Inspired by the true story of a captive gorilla known as Ivan, this novel is told from his point of view. Behind the glass walls of his enclosure in a shopping mall, Ivan occupies himself with television, his friends, Stella and Bob, and painting until he meets Ruby, a baby elephant, taken from the wild. He is forced to see their home, and his art, through new eyes. The One and Only Ivan celebrates the transformative power of unexpected friend-ships.

The Elephant Whisperer Young Readers Adaptation): My Life with the Herd in the African Wild by Lawrence Anthony and Graham Spence (2017) - Ages 10+

South African conservationist Lawrence Anthony was a 'rogue' elephant herd’s last chance of survival on his Thula Thula game reserve in Zululand. As Anthony risked his life to create a bond with the troubled elephants and persuade them to stay on his reserve, he came to realize what a special family they were.
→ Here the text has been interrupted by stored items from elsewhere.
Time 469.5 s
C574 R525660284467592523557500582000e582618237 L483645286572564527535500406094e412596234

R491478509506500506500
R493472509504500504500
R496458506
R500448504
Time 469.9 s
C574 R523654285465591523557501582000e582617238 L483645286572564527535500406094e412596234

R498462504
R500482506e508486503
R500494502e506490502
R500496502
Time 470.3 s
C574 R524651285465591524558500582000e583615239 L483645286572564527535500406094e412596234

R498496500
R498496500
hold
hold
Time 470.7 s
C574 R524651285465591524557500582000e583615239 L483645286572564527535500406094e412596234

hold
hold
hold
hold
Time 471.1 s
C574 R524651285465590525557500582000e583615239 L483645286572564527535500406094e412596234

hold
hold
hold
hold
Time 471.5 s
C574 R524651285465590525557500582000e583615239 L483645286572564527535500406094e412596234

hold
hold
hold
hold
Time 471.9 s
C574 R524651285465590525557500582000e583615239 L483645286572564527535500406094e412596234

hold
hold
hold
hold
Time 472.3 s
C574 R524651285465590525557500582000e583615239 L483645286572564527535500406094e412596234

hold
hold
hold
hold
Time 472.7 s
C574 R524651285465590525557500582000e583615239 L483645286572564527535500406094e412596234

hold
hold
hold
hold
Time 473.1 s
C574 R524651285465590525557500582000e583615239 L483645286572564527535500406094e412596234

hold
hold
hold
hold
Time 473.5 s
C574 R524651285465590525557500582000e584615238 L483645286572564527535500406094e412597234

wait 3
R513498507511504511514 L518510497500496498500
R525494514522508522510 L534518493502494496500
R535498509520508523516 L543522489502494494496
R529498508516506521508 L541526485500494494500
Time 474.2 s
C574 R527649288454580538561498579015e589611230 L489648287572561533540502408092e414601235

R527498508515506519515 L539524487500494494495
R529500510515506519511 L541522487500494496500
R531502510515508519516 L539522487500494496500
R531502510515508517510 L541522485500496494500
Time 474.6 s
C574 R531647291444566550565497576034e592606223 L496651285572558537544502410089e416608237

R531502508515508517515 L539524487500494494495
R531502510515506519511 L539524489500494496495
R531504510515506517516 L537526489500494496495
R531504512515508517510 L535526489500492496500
Anthill by E.O. Wilson (2010) - Young Adult (Ages 12+) Winner of the 2010 Heartland Prize, Anthill follows the thrilling adventures of a mod-ern-day Huck Finn, enthralled with the "strange, beautiful, and elegant" world of his native Nokobee County. But as developers begin to threaten the endangered marsh-lands around which he lives, the book’s hero decides to take decisive action. Ac-claimed biologist, Edward O. Wilson elegantly balances glimpses of science with the gripping fictional saga of a boy determined to save the world from its most savage ecological predator: man himself.